暗闇の中を、一刀は走っていた。息切れしながらも、目前の二人を必死に追跡していく。

 

「ちっ、しつこい奴だ」

「ドウスル?」

「……返り討ちにしてくれる」

 

すると、男は急停止し、走ってくる一刀に蹴りを繰り出す。

 

「うわっ!」

 

予想外の攻撃に、一刀は体を反らし、何とかかわす。そのまま、二人の間に挟まれた一刀。

 

「はあ……はあ……」

「っ!?お前は……」

「ンン?アッ、コイツ……!!」

 

満月の光によって、一刀の顔が照らされる。
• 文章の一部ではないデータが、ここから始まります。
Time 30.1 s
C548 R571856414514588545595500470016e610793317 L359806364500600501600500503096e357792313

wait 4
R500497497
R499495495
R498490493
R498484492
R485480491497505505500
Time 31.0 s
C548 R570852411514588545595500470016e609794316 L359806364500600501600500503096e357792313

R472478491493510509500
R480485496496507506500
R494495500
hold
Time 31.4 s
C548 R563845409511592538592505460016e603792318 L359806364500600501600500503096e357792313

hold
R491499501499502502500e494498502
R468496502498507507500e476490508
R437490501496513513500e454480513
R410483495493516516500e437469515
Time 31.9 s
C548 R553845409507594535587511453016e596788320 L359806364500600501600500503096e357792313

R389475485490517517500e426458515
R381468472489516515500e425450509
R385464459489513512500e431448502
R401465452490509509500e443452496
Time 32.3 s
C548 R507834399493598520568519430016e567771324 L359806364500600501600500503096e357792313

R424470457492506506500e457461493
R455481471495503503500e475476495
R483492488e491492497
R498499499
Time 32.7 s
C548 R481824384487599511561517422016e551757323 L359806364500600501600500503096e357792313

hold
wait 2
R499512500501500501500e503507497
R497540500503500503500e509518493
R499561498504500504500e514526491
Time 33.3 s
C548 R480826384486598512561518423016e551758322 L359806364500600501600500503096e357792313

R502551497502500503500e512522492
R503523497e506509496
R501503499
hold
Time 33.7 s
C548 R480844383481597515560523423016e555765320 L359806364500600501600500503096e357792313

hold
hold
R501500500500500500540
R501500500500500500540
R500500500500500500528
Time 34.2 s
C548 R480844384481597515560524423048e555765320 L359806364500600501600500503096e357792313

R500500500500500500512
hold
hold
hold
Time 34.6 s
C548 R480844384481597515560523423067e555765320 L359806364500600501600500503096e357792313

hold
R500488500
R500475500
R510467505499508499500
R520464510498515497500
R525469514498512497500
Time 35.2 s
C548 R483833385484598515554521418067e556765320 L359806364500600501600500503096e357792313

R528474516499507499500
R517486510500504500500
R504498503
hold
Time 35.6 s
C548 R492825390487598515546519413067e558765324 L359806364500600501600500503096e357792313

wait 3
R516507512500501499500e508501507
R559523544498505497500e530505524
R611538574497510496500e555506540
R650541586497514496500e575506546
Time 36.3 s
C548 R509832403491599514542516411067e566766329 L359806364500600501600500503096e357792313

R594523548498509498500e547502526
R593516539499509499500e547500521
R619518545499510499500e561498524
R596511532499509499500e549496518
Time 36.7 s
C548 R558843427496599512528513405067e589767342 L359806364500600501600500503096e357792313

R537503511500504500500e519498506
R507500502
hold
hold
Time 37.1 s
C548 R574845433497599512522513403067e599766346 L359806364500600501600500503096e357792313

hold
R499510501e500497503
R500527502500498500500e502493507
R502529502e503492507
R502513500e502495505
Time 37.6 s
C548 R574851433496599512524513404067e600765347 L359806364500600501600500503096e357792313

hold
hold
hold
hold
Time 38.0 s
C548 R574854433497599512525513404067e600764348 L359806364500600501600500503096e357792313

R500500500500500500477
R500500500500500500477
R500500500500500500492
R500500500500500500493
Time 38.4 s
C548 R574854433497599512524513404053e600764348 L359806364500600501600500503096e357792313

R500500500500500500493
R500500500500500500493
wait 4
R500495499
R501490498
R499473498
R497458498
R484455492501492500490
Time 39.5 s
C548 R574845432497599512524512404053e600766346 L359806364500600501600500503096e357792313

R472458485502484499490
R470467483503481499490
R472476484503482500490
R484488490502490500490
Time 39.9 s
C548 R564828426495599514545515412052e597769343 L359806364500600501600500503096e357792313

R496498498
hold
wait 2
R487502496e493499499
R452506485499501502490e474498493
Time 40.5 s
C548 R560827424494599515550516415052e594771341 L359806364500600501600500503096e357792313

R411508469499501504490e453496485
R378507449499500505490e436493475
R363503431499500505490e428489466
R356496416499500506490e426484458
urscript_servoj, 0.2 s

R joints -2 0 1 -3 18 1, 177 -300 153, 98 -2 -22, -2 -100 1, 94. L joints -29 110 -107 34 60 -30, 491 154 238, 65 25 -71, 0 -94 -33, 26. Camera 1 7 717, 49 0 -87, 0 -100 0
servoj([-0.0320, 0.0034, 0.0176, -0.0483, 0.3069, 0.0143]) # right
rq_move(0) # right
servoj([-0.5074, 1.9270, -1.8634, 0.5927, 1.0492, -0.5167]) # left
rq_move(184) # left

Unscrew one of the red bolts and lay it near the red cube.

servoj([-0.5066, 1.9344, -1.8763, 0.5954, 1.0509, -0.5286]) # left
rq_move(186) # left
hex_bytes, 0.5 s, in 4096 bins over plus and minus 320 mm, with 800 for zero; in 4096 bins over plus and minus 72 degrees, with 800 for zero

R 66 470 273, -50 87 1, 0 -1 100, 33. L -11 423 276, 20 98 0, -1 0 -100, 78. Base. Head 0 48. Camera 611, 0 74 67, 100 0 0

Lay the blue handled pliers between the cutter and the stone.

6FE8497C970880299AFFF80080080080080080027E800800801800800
二人組は一刀を見た瞬間、驚いた素振りを見せる。

 

(な、なんだこれはっ!?)

 

不意に、二人組の氣が変わった。

 

それは身に染みてよく分かる――――“憎しみ”だ。

睨むだけで自分を殺す事が出来るのではないか?と錯覚する程の負の感情。それほどの強烈な殺意を、体で感じ取る一刀。

 

「……蟇蛾、追加だ。この男を――――“北郷 一刀”を始末する!!」

「何っ!?」

「うらああああっ!!!」

 

男は、またも一刀に蹴りを繰り出していく。それは、人体の急所に向かって攻撃され、一撃一撃が、鋭利な鎌の様に速い一撃だ。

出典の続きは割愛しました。